Break-out techniques
Break-out can be performed in various ways. In a mass procedure, usually applied in very large hatcheries, several people work as a team to open the unhatched eggs one by one and report the results to a ‘secretary’. The data collected is gathered in a continuous database, such as an Excel spreadsheet, which can be used to analyse trends. The break-out results collected during the different phases of the incubation process can be collated, and the resulting analysis makes it possible to identify trends and make comparisons between flocks and with breed or company standards.
If break-out is performed less systematically, a simplified method can be applied. In this case, a sufficient sample of unhatched eggs is opened and categorised on trays by type. For reliable data, the sample should be based on six to 10 hatcher baskets, representing about 1,000 eggs set. Such a physical overview of the analysed debris is worthwhile, as any category that is found to require particular attention can then be rechecked in more detail, additional questions can be formulated and a need for additional data can be expressed.
Advice
- Routinely calculate a Hatch of Fertile (HOF) coefficient.

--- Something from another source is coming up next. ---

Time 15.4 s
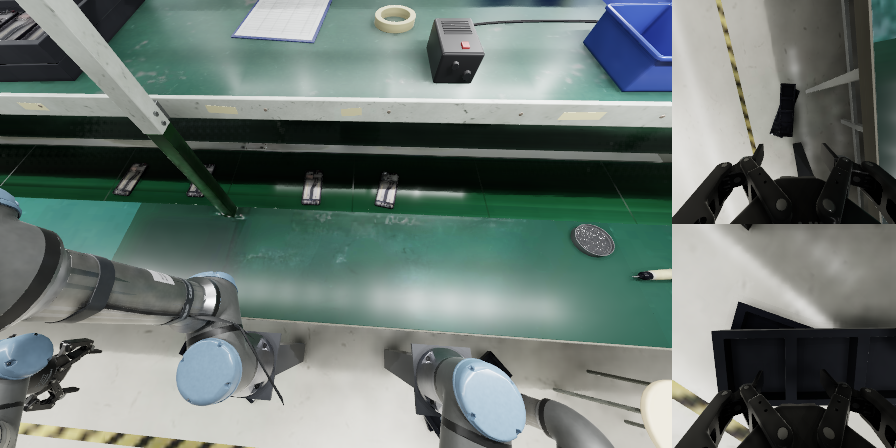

- Make the break-out (even if a simplified method) a routine part of the hatchery programme, not just an occasional action.
- Keep it simple. Systematically collecting basic, up-to-date data is more important than collecting lots of less relevant details.
- Define your objective: a routine check or problem-solving? Adjust the system to collect data accordingly and fine-tune if necessary.
- Use your own data to develop local standards for different types of eggs, flock ages and procedures. Create a good, reliable database illustrating historical tendencies.
- Use sufficient numbers of setter trays and hatcher baskets for analysis.
- Draw conclusions based on the results of break-out in relation to the applied programmes and procedures.
- Be cautious about drawing conclusions and applying them to adjust programmes. Always back up your findings with information from other sources such as data on eggshell temperature, measured egg weight loss and the appearance of chicks.